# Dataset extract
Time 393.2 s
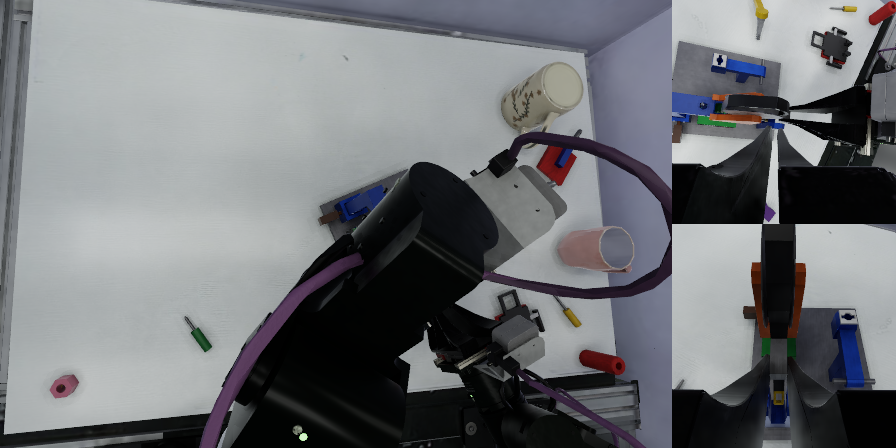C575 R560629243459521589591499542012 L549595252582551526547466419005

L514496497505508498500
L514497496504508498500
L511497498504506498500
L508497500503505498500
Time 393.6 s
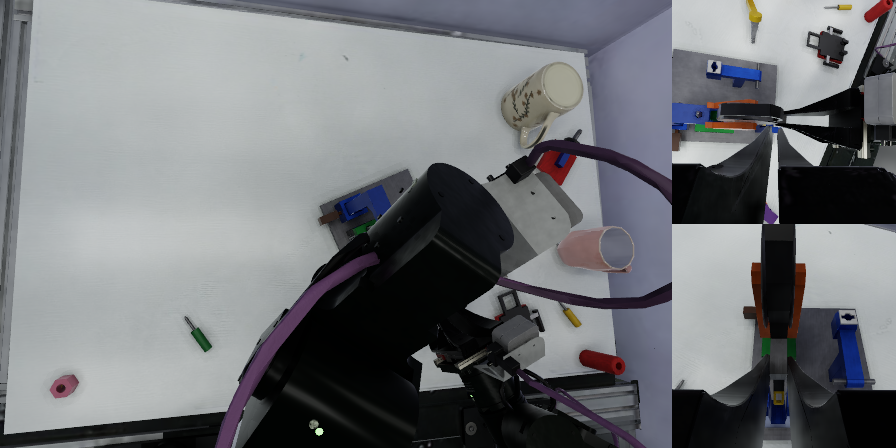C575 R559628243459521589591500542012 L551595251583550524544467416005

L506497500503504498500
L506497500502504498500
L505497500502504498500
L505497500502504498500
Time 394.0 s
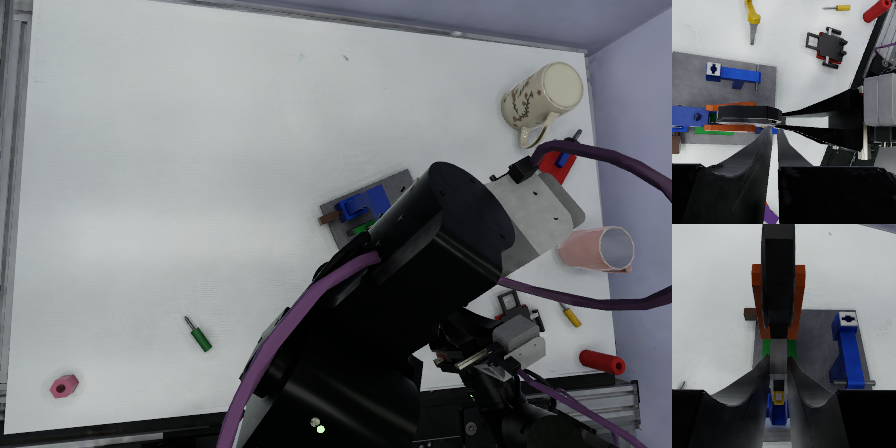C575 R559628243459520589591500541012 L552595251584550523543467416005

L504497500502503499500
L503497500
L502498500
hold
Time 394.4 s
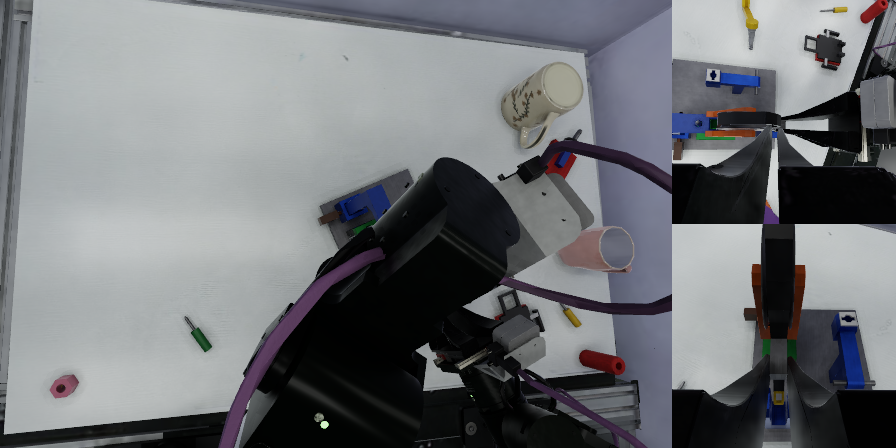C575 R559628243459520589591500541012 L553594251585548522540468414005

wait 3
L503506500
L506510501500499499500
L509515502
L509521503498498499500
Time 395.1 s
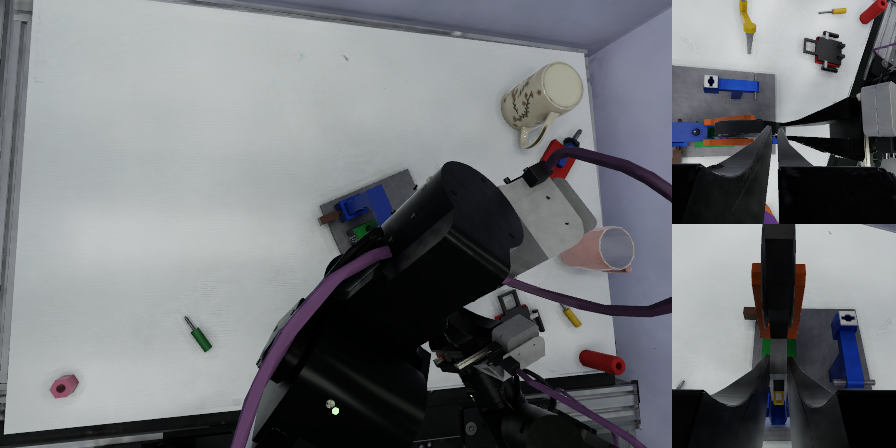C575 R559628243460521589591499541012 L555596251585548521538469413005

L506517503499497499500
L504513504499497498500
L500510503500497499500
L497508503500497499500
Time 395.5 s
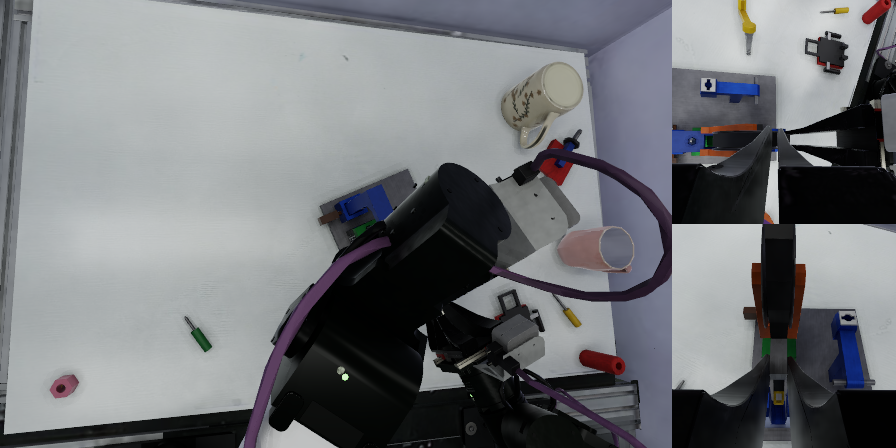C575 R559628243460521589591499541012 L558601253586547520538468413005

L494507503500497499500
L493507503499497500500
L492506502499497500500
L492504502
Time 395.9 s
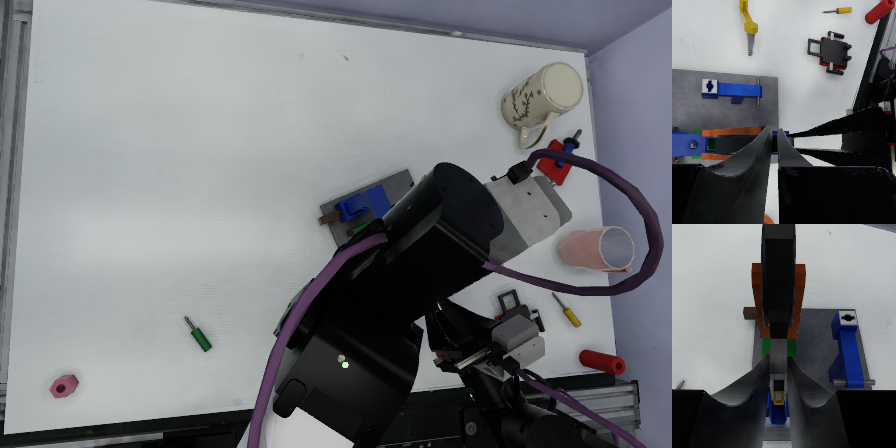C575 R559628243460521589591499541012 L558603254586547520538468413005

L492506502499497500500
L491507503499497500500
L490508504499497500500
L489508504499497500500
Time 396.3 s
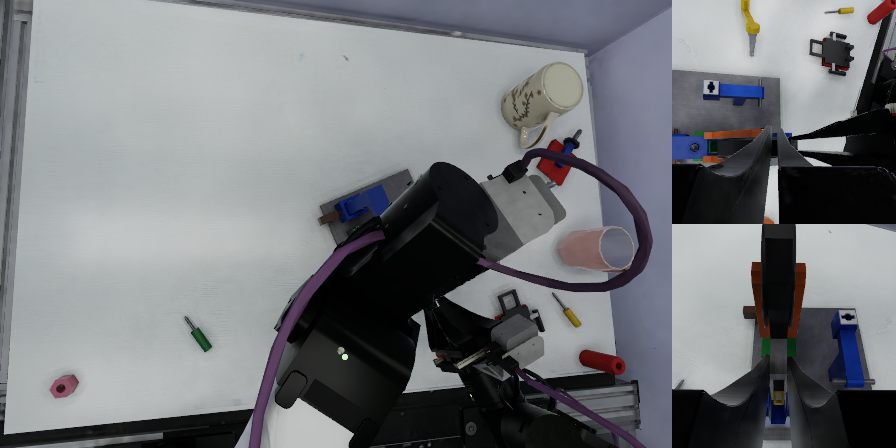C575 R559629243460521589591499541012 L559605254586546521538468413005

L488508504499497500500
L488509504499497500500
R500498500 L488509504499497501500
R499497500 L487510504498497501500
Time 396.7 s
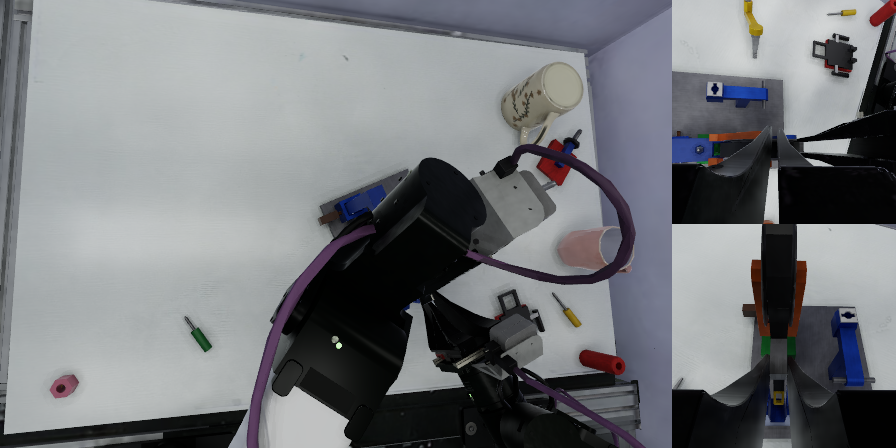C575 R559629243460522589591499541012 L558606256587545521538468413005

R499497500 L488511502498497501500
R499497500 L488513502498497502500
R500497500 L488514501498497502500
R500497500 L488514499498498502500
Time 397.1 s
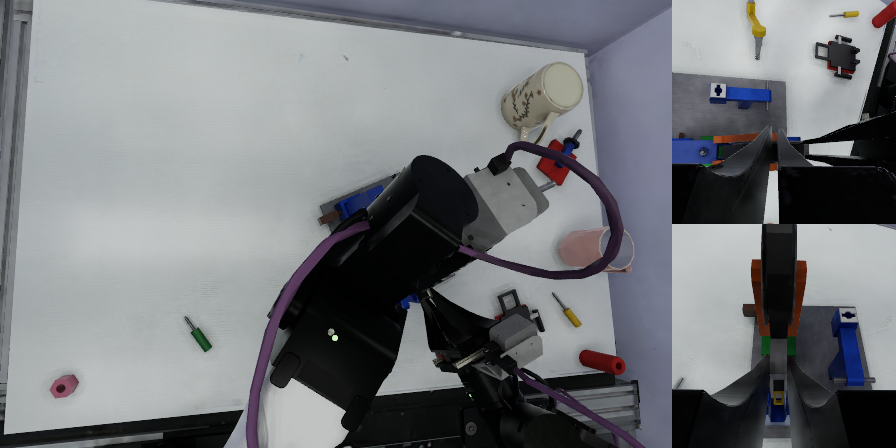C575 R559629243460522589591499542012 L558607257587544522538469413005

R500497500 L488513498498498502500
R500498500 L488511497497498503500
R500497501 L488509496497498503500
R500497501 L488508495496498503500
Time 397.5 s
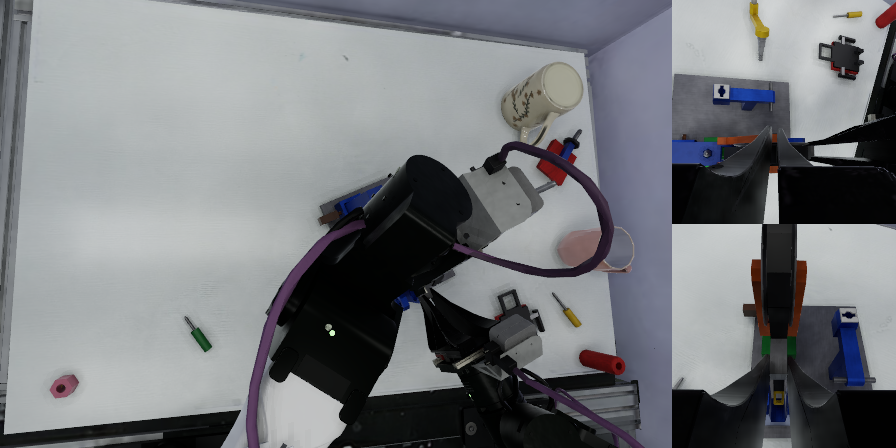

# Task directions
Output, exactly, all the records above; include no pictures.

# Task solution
Time 393.2 s
C575 R560629243459521589591499542012 L549595252582551526547466419005

L514496497505508498500
L514497496504508498500
L511497498504506498500
L508497500503505498500
Time 393.6 s
C575 R559628243459521589591500542012 L551595251583550524544467416005

L506497500503504498500
L506497500502504498500
L505497500502504498500
L505497500502504498500
Time 394.0 s
C575 R559628243459520589591500541012 L552595251584550523543467416005

L504497500502503499500
L503497500
L502498500
hold
Time 394.4 s
C575 R559628243459520589591500541012 L553594251585548522540468414005

wait 3
L503506500
L506510501500499499500
L509515502
L509521503498498499500
Time 395.1 s
C575 R559628243460521589591499541012 L555596251585548521538469413005

L506517503499497499500
L504513504499497498500
L500510503500497499500
L497508503500497499500
Time 395.5 s
C575 R559628243460521589591499541012 L558601253586547520538468413005

L494507503500497499500
L493507503499497500500
L492506502499497500500
L492504502
Time 395.9 s
C575 R559628243460521589591499541012 L558603254586547520538468413005

L492506502499497500500
L491507503499497500500
L490508504499497500500
L489508504499497500500
Time 396.3 s
C575 R559629243460521589591499541012 L559605254586546521538468413005

L488508504499497500500
L488509504499497500500
R500498500 L488509504499497501500
R499497500 L487510504498497501500
Time 396.7 s
C575 R559629243460522589591499541012 L558606256587545521538468413005

R499497500 L488511502498497501500
R499497500 L488513502498497502500
R500497500 L488514501498497502500
R500497500 L488514499498498502500
Time 397.1 s
C575 R559629243460522589591499542012 L558607257587544522538469413005

R500497500 L488513498498498502500
R500498500 L488511497497498503500
R500497501 L488509496497498503500
R500497501 L488508495496498503500
Time 397.5 s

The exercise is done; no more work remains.